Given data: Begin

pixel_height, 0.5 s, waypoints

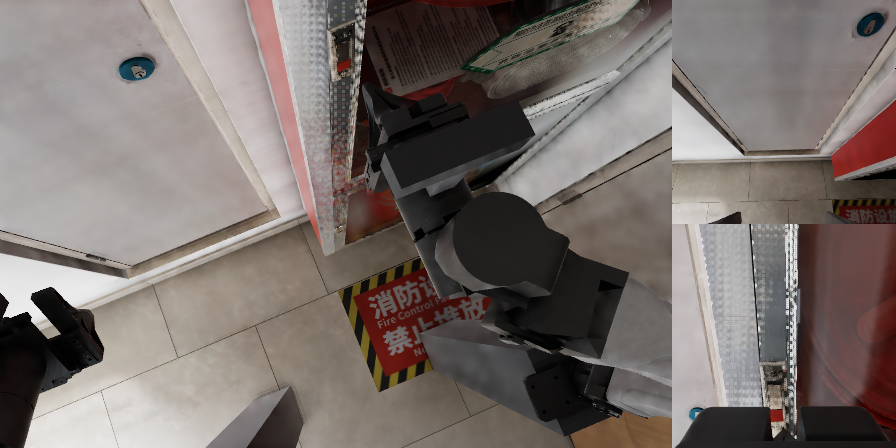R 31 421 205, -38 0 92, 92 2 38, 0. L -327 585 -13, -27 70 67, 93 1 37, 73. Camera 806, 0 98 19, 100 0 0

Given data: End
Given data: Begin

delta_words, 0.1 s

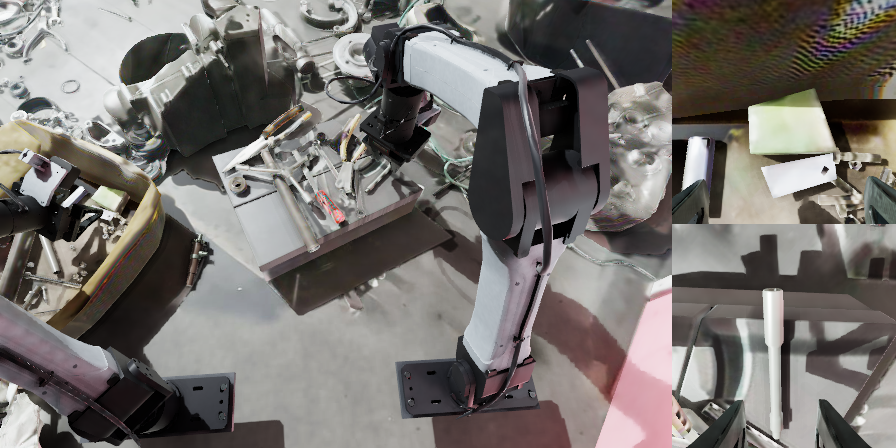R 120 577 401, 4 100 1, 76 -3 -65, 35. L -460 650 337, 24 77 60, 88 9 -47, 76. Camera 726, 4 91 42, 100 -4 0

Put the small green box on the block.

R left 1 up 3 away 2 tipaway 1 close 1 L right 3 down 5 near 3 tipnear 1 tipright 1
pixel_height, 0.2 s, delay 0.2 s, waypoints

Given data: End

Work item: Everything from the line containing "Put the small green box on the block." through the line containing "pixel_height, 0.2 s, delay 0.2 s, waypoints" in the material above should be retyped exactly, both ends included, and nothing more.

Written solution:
Put the small green box on the block.

R left 1 up 3 away 2 tipaway 1 close 1 L right 3 down 5 near 3 tipnear 1 tipright 1
pixel_height, 0.2 s, delay 0.2 s, waypoints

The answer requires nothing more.